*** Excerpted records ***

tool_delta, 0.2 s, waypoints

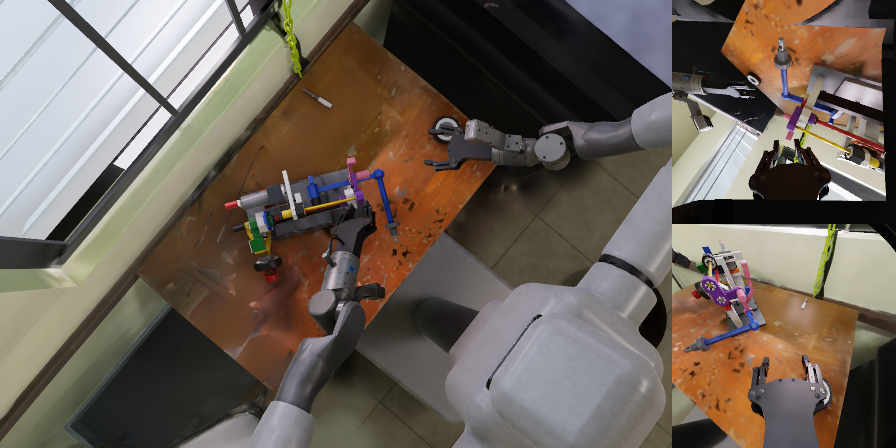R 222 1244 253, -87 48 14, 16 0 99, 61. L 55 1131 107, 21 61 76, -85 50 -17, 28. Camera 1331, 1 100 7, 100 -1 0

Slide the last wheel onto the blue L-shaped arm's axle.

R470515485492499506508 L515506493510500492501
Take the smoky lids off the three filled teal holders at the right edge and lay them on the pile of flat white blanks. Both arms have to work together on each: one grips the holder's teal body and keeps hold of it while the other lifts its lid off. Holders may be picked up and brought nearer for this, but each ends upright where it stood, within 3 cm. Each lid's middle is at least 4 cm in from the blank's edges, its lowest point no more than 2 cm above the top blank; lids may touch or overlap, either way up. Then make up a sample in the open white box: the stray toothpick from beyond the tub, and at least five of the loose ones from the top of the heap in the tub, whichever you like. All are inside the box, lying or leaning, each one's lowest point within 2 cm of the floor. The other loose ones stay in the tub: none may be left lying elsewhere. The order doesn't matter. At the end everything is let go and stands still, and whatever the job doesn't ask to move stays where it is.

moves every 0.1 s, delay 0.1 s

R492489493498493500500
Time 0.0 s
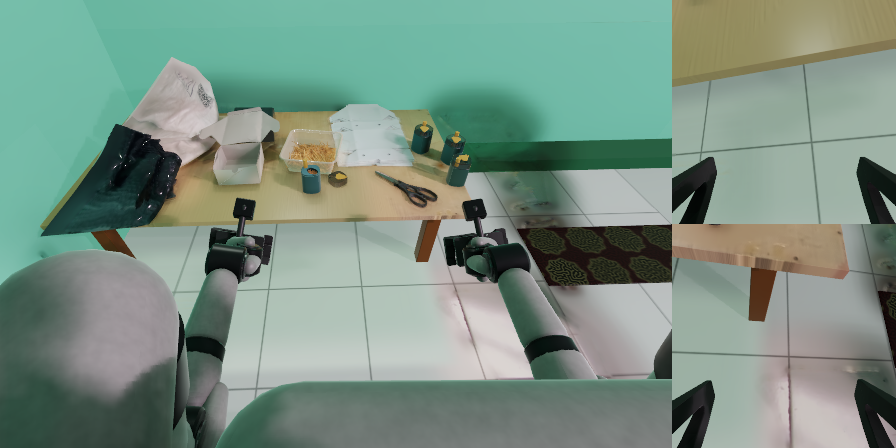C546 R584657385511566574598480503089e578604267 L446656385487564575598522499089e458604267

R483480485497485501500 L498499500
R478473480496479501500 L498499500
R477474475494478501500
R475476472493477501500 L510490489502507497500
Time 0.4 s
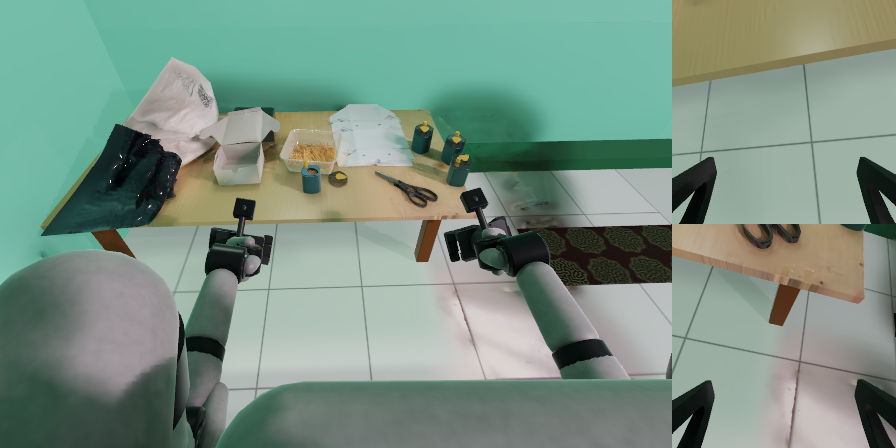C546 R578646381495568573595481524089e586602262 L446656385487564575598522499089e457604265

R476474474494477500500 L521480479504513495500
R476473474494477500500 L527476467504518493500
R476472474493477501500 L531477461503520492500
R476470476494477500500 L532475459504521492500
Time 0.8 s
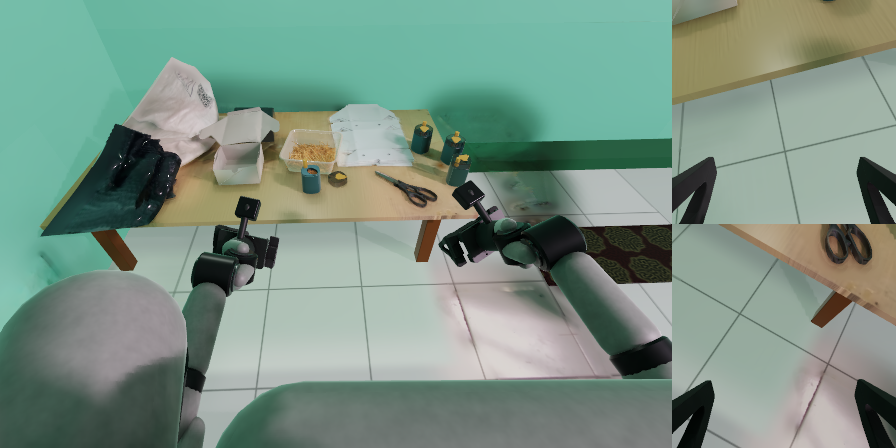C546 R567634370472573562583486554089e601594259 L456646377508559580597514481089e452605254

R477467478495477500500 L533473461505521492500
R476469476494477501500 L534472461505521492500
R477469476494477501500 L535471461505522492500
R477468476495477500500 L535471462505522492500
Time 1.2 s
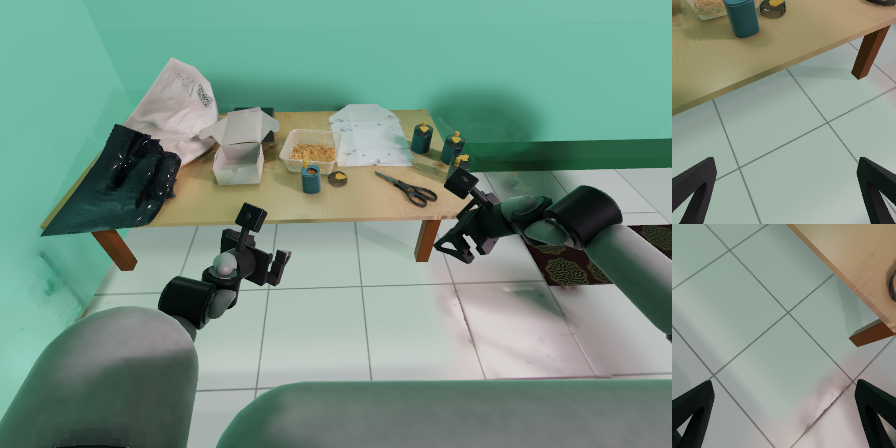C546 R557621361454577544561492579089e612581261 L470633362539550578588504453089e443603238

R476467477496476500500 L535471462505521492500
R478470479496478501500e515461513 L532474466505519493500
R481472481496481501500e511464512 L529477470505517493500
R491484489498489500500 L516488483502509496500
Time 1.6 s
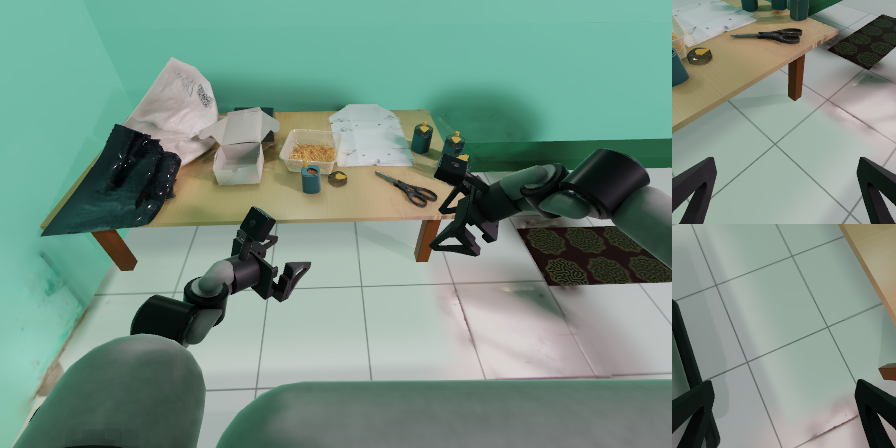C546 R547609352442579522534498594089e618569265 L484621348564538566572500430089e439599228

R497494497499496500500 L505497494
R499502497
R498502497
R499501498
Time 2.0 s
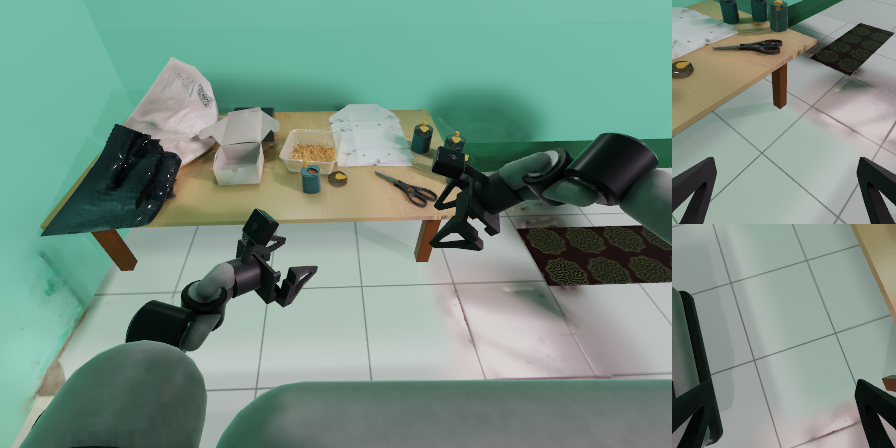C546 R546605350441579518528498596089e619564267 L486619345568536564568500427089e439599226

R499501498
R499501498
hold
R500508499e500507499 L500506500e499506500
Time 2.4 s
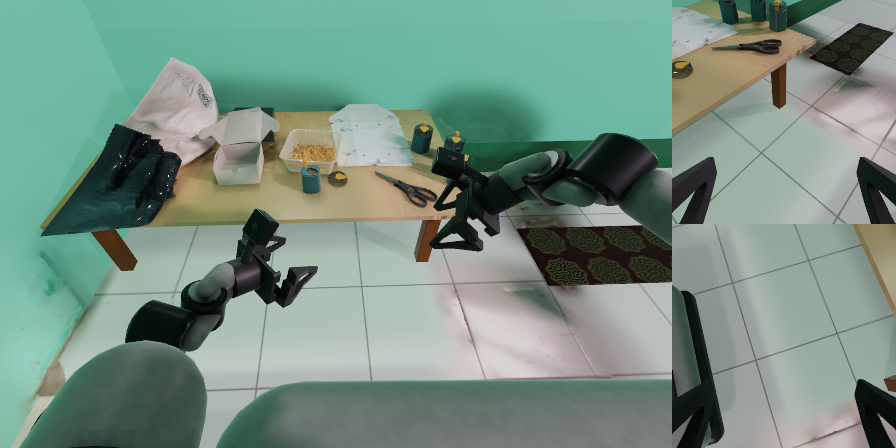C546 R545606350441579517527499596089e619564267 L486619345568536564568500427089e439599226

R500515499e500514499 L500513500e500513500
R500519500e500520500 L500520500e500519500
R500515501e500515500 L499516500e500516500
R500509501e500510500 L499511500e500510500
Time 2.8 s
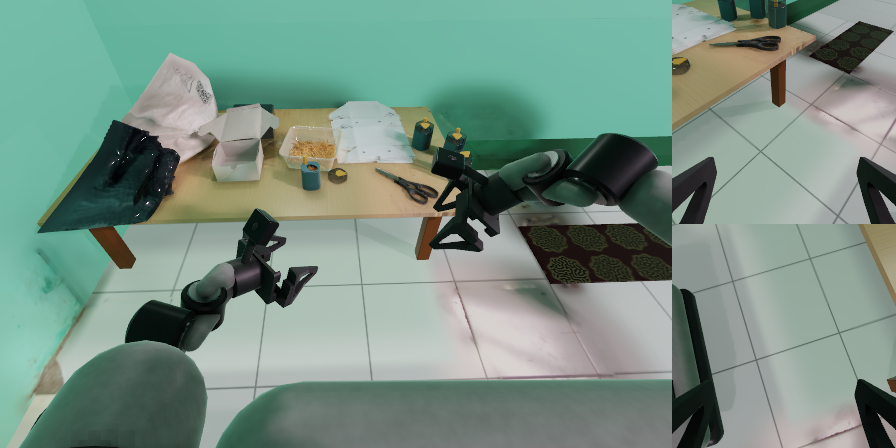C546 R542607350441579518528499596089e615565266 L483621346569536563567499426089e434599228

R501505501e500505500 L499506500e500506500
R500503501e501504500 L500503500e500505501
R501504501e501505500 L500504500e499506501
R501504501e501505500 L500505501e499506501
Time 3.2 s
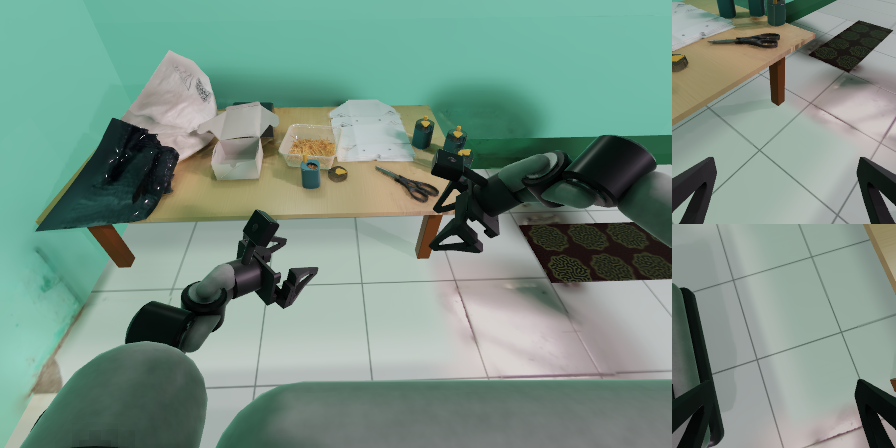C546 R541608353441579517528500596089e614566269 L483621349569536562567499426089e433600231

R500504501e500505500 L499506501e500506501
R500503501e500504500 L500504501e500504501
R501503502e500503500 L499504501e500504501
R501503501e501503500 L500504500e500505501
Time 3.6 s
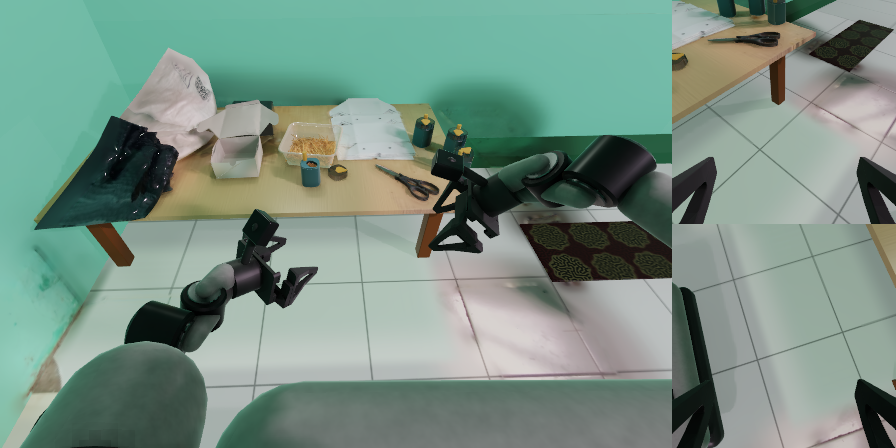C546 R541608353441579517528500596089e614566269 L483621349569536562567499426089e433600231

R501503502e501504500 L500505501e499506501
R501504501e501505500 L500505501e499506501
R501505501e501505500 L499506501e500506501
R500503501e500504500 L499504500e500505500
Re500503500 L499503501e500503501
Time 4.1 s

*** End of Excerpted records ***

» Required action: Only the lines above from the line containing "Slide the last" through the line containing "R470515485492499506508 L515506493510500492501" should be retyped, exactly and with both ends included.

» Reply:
Slide the last wheel onto the blue L-shaped arm's axle.

R470515485492499506508 L515506493510500492501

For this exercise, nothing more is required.